Yesterday morning, about halfway through a series of thunderstorms with heavy rain, Tamara Keel and I rescued four soaking-wet, shivering, crying kittens from a puddle in the back yard. The mother cat was soaking wet, too, but she is a very wary feral that various people in the neighborhood have been trying to catch for years. She may have relocated a fifth kitten before I realized their nest area was flooding and went in after them. She would not have gotten the rest out (and dried off) in time.
We have been watching these kittens (very carefully, I'd only visited their hiding place three times) for a week and a half. Our neighbor was looking to foster them when they were a month old.
A huge, old, vine-covered tree across the alley fell in the storm (away from us), crushed a freestanding garage, and pulled the electrical service drop to that neighbor's house almost down. Our lights blinked. Tam and I had gone out to the garage to look at the tree from under a roof when I heard really scared-sounding mewing, looked at the gate the kitten nest was on the other side of, and realized there was a big puddle of rainwater under the gate.
The kitten nest was in a shallow dip and I knew it had to be flooded. We needed to get the kittens ahead of schedule. They wouldn't have made it in the heavy rain and standing water. When I got around to the other side of the gate, a couple of kittens had crawled up into a bush and the other two were in water and weeds, a little higher than the flooded nest. They were soaked, shivering and crying. I put the kittens in an old sweater in a cat carrier (both from the garage), then carried it to the basement. I put a plastic washtub on top of the dryer, and threw some small old blankets and a couple of T-shirts in the dryer to heat up. With a clean towel in the washtub, I wrapped up the kittens in double-thick paper toweling one at a time and set them together in the washtub. As soon as I had all four done, I started over and by the time that was done they were pretty dry. A dryer-warmed towel and another unwrap and re-wrap with fresh paper toweling stopped them shivering, especially after I put a warmed T-shirt over the top of the tub. Tam was a huge help with logistics for all of that, fetching whatever was needed while I wrangled kittens.
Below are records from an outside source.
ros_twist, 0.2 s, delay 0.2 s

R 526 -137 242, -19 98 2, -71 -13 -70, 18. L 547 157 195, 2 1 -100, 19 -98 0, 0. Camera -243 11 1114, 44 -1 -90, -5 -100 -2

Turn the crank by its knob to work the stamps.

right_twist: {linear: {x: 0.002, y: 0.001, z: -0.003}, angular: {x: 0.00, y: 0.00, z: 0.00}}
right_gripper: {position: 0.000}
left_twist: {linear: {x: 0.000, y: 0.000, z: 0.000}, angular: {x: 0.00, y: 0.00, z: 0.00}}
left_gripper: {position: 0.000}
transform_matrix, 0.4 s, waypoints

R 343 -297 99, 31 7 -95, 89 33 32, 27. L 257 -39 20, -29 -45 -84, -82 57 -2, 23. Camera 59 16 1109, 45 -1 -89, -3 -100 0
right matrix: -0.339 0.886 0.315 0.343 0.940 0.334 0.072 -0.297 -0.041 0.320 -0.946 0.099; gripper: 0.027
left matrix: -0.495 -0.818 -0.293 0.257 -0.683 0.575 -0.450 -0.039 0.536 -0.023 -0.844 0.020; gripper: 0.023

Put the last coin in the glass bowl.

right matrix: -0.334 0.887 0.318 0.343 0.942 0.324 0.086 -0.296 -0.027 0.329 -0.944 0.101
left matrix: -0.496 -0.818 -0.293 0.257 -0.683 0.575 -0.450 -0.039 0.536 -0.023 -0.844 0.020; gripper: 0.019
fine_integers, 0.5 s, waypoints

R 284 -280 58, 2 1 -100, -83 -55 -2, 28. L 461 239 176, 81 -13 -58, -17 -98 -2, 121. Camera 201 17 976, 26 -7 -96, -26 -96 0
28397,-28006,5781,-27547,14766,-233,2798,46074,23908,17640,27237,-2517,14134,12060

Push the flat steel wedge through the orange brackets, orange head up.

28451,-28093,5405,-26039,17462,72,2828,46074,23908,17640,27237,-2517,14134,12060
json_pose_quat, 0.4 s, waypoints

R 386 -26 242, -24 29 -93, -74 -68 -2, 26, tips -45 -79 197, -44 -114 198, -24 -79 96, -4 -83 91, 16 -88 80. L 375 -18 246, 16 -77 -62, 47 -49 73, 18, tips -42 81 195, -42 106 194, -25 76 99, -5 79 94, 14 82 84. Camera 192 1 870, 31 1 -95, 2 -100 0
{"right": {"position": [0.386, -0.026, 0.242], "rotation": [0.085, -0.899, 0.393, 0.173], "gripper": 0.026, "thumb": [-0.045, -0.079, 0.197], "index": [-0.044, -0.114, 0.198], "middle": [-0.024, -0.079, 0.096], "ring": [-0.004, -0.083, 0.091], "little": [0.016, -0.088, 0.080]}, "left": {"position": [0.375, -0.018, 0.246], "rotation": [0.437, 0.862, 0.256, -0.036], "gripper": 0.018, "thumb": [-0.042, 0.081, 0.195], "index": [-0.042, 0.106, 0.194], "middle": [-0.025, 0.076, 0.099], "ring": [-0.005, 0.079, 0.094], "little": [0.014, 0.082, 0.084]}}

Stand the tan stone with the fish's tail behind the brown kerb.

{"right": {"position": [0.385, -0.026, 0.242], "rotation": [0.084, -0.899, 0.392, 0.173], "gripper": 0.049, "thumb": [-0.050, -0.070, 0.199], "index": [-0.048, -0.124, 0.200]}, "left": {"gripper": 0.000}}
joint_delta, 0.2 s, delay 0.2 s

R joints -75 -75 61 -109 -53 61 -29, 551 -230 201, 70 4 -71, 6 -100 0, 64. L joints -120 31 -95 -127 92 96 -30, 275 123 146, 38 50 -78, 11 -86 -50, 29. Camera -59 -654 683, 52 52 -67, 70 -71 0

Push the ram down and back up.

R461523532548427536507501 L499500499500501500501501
The dryer top gets fairly warm and I changed out their covers for new ones from the dryer when earlier ones cooled. The kittens huddled up and relaxed. Their eyes are open and their ears are unfolded. They are wobbling around on their feet a little. They may be as much as three weeks old.
Meanwhile, our neighbor was setting up a largish cage with a heating pad in half of it in her home office and getting KMR (kitten formula) ready. She had some work to finish up, so I kept the kittens warm in their tub on the drier for another 15 - 20 minutes. As soon as she was ready, she called me and I covered the tub of kittens with a newly-warmed cloth and carried them over to her house. They settled in pretty quickly. We draped one of the blankets over the top and two sides of the cage, so they won't be in a draft.
She texted me a couple of hours later: the kittens had been given formula, been cleaned up and fallen asleep in a pile.
Here's hoping for the best! One orange and white, one mostly black, one dark tabby and one that might be a dark tortie. I don't know which are boys or girls; at this age, they have only barely discovered that they're cats.
As of this morning, the kittens are eating well and seem happy in their new home.
Update
4 days ago
5 comments:
<3
And you'll probably end up with one, yes?
We may. I'm not going to count those chickens until they are hatched -- or in this case, weaned and looked over by the vet.
I visited them this morning. They are very active.
Pictures?
I haven't been able to get any good photographs of them yet. Tam is planning to visit them soon and she is a much better photographer.